На самом деле это в ней много лет назад что-то надломилось, и она сдалась. Забросила друзей и танцы. Единственными мужчинами, с кем Хэдли в ту пору разговаривала, были муж сестры да владелец овощной лавки в конце улицы, который жалостливо глядел на нее поверх бледных апельсинов.


Прозвучал последний аккорд. Эрнест не смотрел неотрывно на ее руки и не был заворожен ее игрой, ничего такого: он удивленно обернулся, когда она закрыла рояль.

– Кто-нибудь, поставьте еще пластинку, – попросила Хэдли. – А то стало слишком грустно.

Но комната вдруг взорвалась аплодисментами. Хэдли было приятно – она отлично справилась.

Когда вечер закончился, они с Эрнестом вышли на улицу. Дорожка размокла от дождя, и желтые листья впечатались в глину.

Эрнест стоял, неловко засунув руки в карманы.

– Отличный плащ, – сказала она, поправляя ему воротник.

– Многие женщины так говорят. – Эрнест выглядел смущенным.

– Писк моды, да? Ты в нем похож на какого-нибудь… – она рассмеялась, – герцога.

– Можно тебя проводить?

– Можно, но ты уже это сделал. Сегодня я ночую здесь.

Он притянул ее к себе и поцеловал. Более целомудренно, чем она ожидала, – просто прикоснулся губами к ее губам.

– Ты долго пробудешь в Чикаго?

– Три недели.

– Тогда у нас есть три недели.

Они дали друг другу обещание увидеться снова после того, как она вернется домой. Хэдли писала Эрнесту, что встреча с ним стала для нее освобождением. Побегом из тюрьмы. Что теперь она вырвется со Среднего Запада на волю – прочь из Сент-Луиса, прочь от умершей матери, – вместе с Эрнестом Хемингуэем или без него.

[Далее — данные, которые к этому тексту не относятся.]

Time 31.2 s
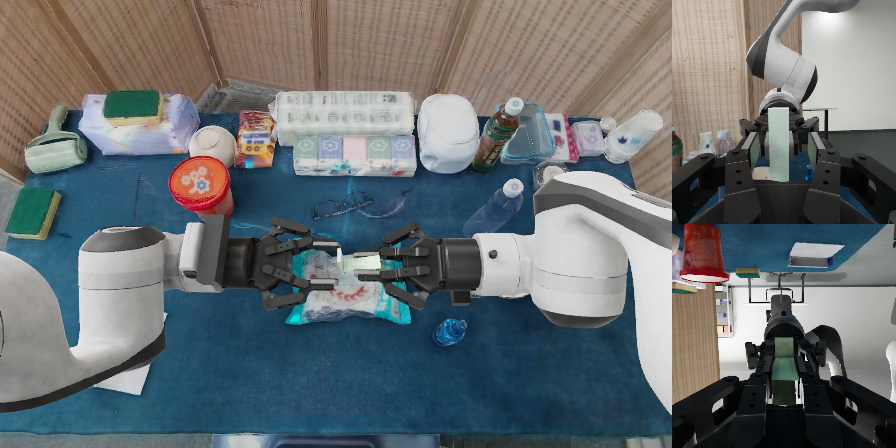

11. Антиб, Франция. Июнь 1926

Вечер милосердно прогнал дневной зной. Последние лучи солнца пробиваются из-за деревьев и гаснут на терракотовой плитке у оконных ниш.

– Помню его, – Эрнест кивает на голубое саржевое платье, в котором Хэдли была на вечеринке в Чикаго. Ткань чересчур туго обтягивает пополневшие бедра жены, но все же платье сидит неплохо. – Чуть не забыл, какое оно хорошенькое.

Помня о выдвинутом Хэдли ультиматуме, оба друг к другу крайне предупредительны.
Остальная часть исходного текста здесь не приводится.